A-Film nabbed the No. 3 spot away from local distrib RCV Entertainment, which held the position in 2001 and now holds the No. 7 spot. But company prexy Jan Kouwenhoven says RCV is well on its way to regaining market share with titles that include “Gangs of New York,” “Chicago,” “Confessions of a Dangerous Mind” and Ben Sombegaart’s local hit “Twins.”

RCV biz strategy is a purely commercial one, notes Kouwenhoven. “We don’t handle films because they are beautiful. We do it because we think they will make money.”

Strong alliances between A-Film and Belgium’s Cinelibre-Cineart have boosted the local indies’ profiles in both territories. While official film stats are not yet in for Belgium,”Rings” grosses are expected to give Cinelibre-Cineart a boost in the market share standings in Belgium for 2002, and an even bigger slice of the pie in 2003.

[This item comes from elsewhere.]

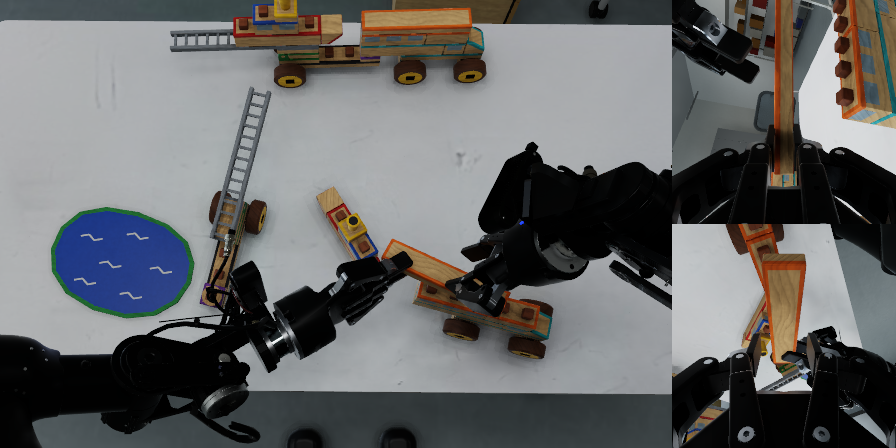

Kinepolis Film Distribution, which is allied with Holland’s RCV, suffered a similar fate to its partner when coming up against Cineart-Cinelibre’s “Rings” and is expected to slip from its 2001 position as the fourth-biggest distrib when 2002 stats come in.

Distrib Elysee Films nabbed the No. 3 spot in Belgium in 2001 on the back of “Amelie.” Though that highpoint is unlikely to be matched, titles such as “Monster’s Ball,” “Bandits,” and “Shaolin Soccer” in 2002, and a 2003 lineup that includes French comedy “Tanguy,” Paul Schrader’s “Exorcist” prequel and “Blackout,” are bolstering Elysee’s market share.

Elysee CEO Eric Brawerman says times are tougher than ever for indies. “The multiplexes (schedule) four titles a week and if you are not among the top eight, you get kicked out,” he says. “You also have to be very careful about choosing release dates that do not come up against a major blockbuster title.”